Le film était parti très fort, mais l’intérêt s’est peu à peu délité. Dommage, il y avait un sujet intéressant, certes difficile à filmer mais avec huit caméras à l’ouvrage, nous aurions aimé que certaines restent dans la foule, au contact des chapeaux.
Quand l’attention n’est pas captée, on a le temps de voir tous les défauts : difficulté à traiter les changements de musique, fautes de montage, effets inutiles etc.

L’horloger de Bazas , de Jean Hidelberg (film Fédération).
Un horloger, passionné par tous les mécanismes délicats, et, de préférence en panne, met tout son savoir à leur restituer le mouvement et le son.
Tout en travaillant, l’homme parle de son métier, de la délicatesse des réparations qu’il est amené à faire, tandis que ses propos sont ponctués par les carillons des horloges, pendules et autres cartels, stockés dans son atelier, qui sont volontairement réglés à des heures différentes.
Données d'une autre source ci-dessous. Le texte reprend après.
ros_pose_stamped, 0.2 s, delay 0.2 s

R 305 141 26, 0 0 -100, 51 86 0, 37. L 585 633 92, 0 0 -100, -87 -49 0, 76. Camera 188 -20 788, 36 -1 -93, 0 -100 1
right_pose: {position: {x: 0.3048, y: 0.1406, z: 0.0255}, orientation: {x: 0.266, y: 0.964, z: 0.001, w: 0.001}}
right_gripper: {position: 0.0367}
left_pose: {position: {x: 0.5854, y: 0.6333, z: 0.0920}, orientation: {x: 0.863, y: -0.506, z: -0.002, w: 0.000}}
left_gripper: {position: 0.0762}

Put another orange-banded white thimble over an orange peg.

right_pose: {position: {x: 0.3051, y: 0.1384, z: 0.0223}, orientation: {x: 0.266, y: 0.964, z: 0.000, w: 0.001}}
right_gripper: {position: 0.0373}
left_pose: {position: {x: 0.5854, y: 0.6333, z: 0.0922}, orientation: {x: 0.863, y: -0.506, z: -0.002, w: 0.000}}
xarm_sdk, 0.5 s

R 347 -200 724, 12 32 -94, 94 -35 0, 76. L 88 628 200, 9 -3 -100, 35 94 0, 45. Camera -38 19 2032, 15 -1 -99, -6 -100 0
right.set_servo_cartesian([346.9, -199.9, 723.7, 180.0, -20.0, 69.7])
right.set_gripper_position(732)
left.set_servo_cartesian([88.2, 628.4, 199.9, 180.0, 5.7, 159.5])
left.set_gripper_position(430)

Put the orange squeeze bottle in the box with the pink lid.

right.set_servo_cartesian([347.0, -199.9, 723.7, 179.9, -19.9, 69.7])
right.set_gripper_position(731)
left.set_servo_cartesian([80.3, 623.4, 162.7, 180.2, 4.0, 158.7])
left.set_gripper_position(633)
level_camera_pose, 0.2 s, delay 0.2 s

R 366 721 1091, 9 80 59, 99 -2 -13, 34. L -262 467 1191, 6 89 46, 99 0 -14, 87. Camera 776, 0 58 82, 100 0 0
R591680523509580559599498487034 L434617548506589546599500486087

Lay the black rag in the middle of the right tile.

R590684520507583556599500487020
Nous l’écoutons avec plaisir, mais, sur le plan de l’image, nous sommes assez frustrés.
Pour cause d’exiguïté des lieux, l’auteur a eu du mal à déplacer sa caméra. En filmant dans un sens, la main de l’horloger cachait le travail qu’il faisait, et, dans le sens inverse, c’était toujours le même angle, seule la grosseur de plan variait. Un gros écueil que l’auteur n’a, hélas, pas pu ou pas su résoudre.